Oh, YA Guy knows they weren't only about monsters. I wrote a whole book about the other things they were about. Pick up a copy if you're in the mood.
But in classic films such as King Kong (1933) and Godzilla (1954), as well as modern classics like Alien (1979) and The Thing (1982), the driving force of the movie was the encounter with and--usually--defeat of the monster.
That was then, this is now.
These days, the driving force of monster movies is . . . bad family melodrama.

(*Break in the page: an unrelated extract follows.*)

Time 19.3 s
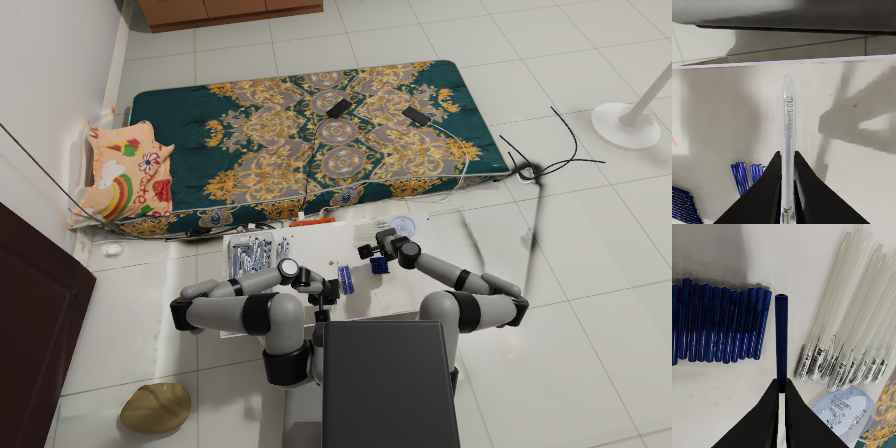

It began in the nineties--which, not coincidentally, was the decade that the "family values" campaign picked up steam in popular and political culture. The rhetoric of that campaign was complex and not very coherent, but it boiled down to the following: traditional (i.e., male-headed) families were in crisis, with an ensuing social breakdown epitomized by the out-of-control breeding of marginal (i.e., black and Hispanic) females; therefore, traditional (i.e., white) men needed to reassert control over their families and their society.
This discourse drives all three Jurassic Park movies, wherein nice-guy white male scientists have to save kids from ferocious, out-of-control female dinosaurs. It drives War of the Worlds (the Tom Cruise version), wherein a down-and-out dad becomes Father of the Year by fighting off dark-skinned, pregnant-bellied alien tripods. It drives Godzilla (the Roland Emmerich version), wherein a nice-guy white male scientist regains his girl (and thus presumably starts down the road to establishing a traditional family) by fighting off pregnant monster-lizards. It drives every movie Roland Emmerich ever made, but that's perhaps beside the point.
And now along comes Godzilla (2014), an unholy mess of a movie in which the title creature appears forty-five minutes into the film and occupies roughly five minutes of screen time thereafter, if you add up all the five-second segments of him slugging it out with giant pregnant insectoid thingamajigs. The rest of this painfully bad movie is taken up with the following: the story of a young army weapons expert, abandoned by his cuckoo conspiracy-theory father, who then abandons his own wife and young child when he's called to spring his nut-job dad from jail on the eve of the giant creatures' rampage. He reconciles with his dad (what a good son!), saves a little Japanese boy from the monsters (what a good father!), implausibly survives a thousand-foot fall from a train track so he can destroy all the monster-bug's offspring (what a really good father!), and even more implausibly, reunites with his wife and son, who have somehow avoided being crushed by the city that basically collapsed on them (what a really, really good father!).
Godzilla and the other monsters are entirely incidental to all this. But in Hollywood, where rich white men make most of the movies and most of the decisions, it's apparently really, really, really important to keep reasserting how really, really, really screwed up society would be if white fathers weren't in charge. So they dream up bigger and bigger CGI monsters to threaten society, only so white fathers can save it in more and more preposterous ways.
It's really getting to be a drag. I go to monster movies to see monsters, not to see rich white guys live out their anxious fantasies about social control.
I guess I need to go back to 1954, when Godzilla--and not some anxious rich white guy--was truly the King of Monsters.